Crankshaft verdict.

spiffy1

Member
After double checking it yesterday, both the rod and cap definitely would bind before moving 45degrees [b:958ea49c98]without even being assembled to the other[/b:958ea49c98].

Still not sure whether the two cranks came from opposing ends of factory tolerance, or the tractor that had the new rods had been ground a few thousandths; regardless, I doubt I could have cranked that tractor, even with 10shims each side - let alone much chance of wearing in without burning the babbit.

Sooooo; called a couple shops this moring; the one boiling out the block was at least a week leadtime and didn't have the right person to talk to anyway this morning. The conversation with the next shop went something like:

I said, “Can you guys do a quick dirty job dusting a thou or so from the high sides of a heavy old tractor crank; no need to bring it to a spec all around?” “ Don’t need to polish it either, only turns 1050 & I’ll clean it up with crocus before I put it in anyway.”

Phone, “Babbit?”

Me, “Yeppp”

Phone, “Ahhhh, you got an oval crank binding on you huh? [I'm not sure if he assumed I had a new babbit job, or I somehow indicated the salvage rods] The clearance sets with shims?”

Me, “That’s it”

Phone, “Bring it in - we’ll take a look; probably can sneak it in sometime early this week.”

That was enough for me to make a trip to town! He felt around the journals: "yeah, a few nasties on it [this thing threw chunks of babbit from #2 & #3 last time it ran; I hadn't mentioned that] - those should come out just fine though while bringing it back to round. Roller bearing ["ball bearing" I corrected, but still impressed a performance shop recognized these] mains; just need to do the rod journals...."

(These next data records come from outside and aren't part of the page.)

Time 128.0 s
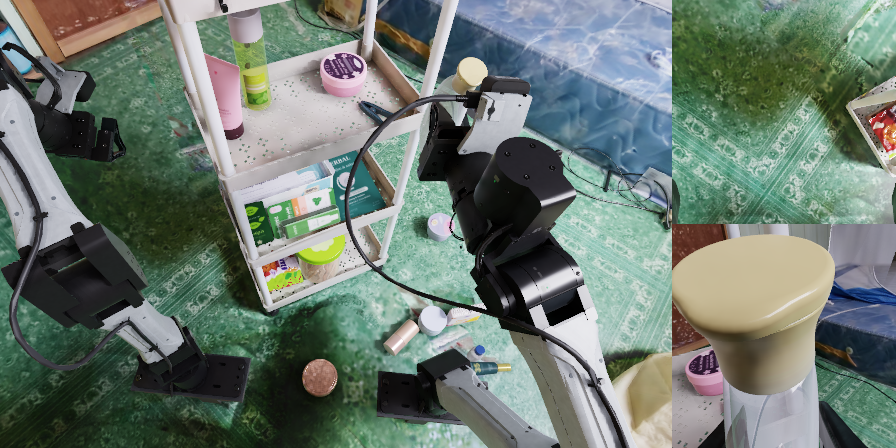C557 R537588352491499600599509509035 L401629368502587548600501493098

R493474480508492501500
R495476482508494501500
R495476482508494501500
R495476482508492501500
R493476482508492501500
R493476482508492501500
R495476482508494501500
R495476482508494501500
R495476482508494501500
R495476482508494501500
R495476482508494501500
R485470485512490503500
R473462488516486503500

I was happy enough, only one question left: "Ballpark cost?"

"Around $100; just a little more if we polish it too."
Being real optimistic, I considered maybe half, but most likely a just a bit more than the $100, and equally possible to optimistic: pessimistic guess of over double, so I said "you may as well do the polish too."

So, I should have all the parts back by the end of the week! :D

Still going to have a few random pits, but no worries there; like "beauty marks" how about "lubrication reserviors?" :lol:

I know; I wound up doing exactly the opposite everyone suggested, but I really did appreciate all the replies [and had I been able to avoid binding with the shim stack, would have just hand polished it and used it "as is"]: Thanks everyone! 8)
 

If I could have clearanced .002 or .003 on the tight and .005 or .006 on the loose [instead of binding [likely -1 to +2 or so] like it was before; shims just can't cure that!], I would have probably done it that way; but, yeah, now I know it won't cause fits.

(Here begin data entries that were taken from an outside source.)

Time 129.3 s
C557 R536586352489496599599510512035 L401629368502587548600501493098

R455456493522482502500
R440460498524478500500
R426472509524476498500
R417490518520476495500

Another question on this everyone:

Did the 22-36 crankshafts get Tocco hardening? I didn't think that was until sometime in the 30's. Maybe when the governor went out; it heated the surfaces enough to create some hardening? If the latter, what are the chances the whole thing is crystalized (I doubt it; supposedly only ran wild for a minute) and just waiting to lug a little before it becomes 2 or 3 peices? :shock:

The shop said this thing was "HARD"; he ground McCormick Deering cranks before (not sure if 15-30 or 10-20 or whatever else though), so I'd suspect he'd remember if it was that hard. How deep was Tocco?